Phoebe Bridgers—Killer

Steven Sloan
A Few Songs
Published in
3 min readApr 5, 2016

Killer is a brilliant, bite-sized piece of no-frills folk music. With a instrument list that begins and ends with voice and guitar (with blink-and-you’ll-miss-it appearances from pedal steel and banjo), it would be easy to assume this EP to be a sparse one. It would also be incorrect. Bridgers fills the record’s soundstage with her warm, inviting guitar work and stellar voice, never allowing the cavernous reverb to overpower her. Much of the richness is owed also to the clever orchestration of the limited forces. She keeps the guitar, for the most part, in its higher, treble-heavy registers. The resulting brightness acts as a foil for the darkness of Bridgers’ tone in her lower melodies and compliments her brilliance as she reaches into higher passages. Bridgers herself hits the vocal sweet spot. It’s a beautiful instrument that she manages to stonewash with just the right amount of grit, especially when her lyrics call for that little bit of dirt.

Each of the three songs — economically titled “Killer,” “Georgia,” and “Steamroller” — possess strong ties to the folk and singer/songwriter traditions. Bridgers’ impeccable performance, nuanced lyrics, and slight deviations from the norm make sure she’s always on the right side of the razor thin line between tried-and-true and tired. I’ll highlight “Steamroller” in particular, if only because it begins as one kind of song then effortlessly pivots its tone and tenor to a completely new place. It begins as a moribund lament: “[sadness] hits me like a sickness/Or a steamroller/Makes me want to lay down/And get run over.” The next line, “But then I see you/Always smiling/Makes me want to touch you/Keep from dying” reveals it to be something more akin to a love song. It’s an ode to someone who allows Bridgers to find her way out of those dark moments — a wonderful, unexpected turn from a potentially morose ballad to the lone moment of joy on the EP.

As I listened to Killer I kept wishing there was more of it. Bridgers’ music is not necessarily groundbreaking, but it’s so impressive in its craft and irresistible in its honesty. Each of the three songs is a masterclass in folk songwriting with the emotional weight behind it to move beyond mere exercise. They remind me of Noah Gundersen, whose stripped down material is equally stunning in its simple perfection.
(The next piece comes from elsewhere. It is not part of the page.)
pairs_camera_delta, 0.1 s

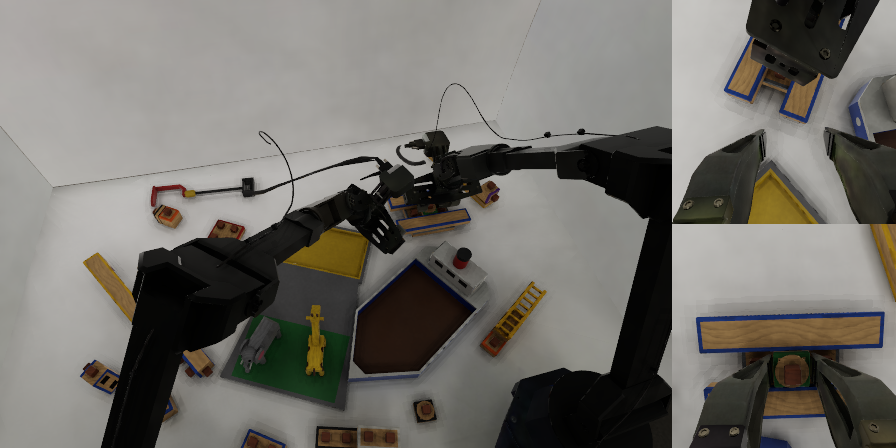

As an EP, Killer does its job perfectly; it’s a musical amuse bouchedesigned to excite listeners in the spaces between LP releases — or, in this case, before a debut album. I’ll conclude by saying this: if your only complaint about a record is that there isn’t more of it, you’ve probably got something pretty special on your hands.

I hope we’ll get to hear more from Phoebe Bridgers sooner rather than later.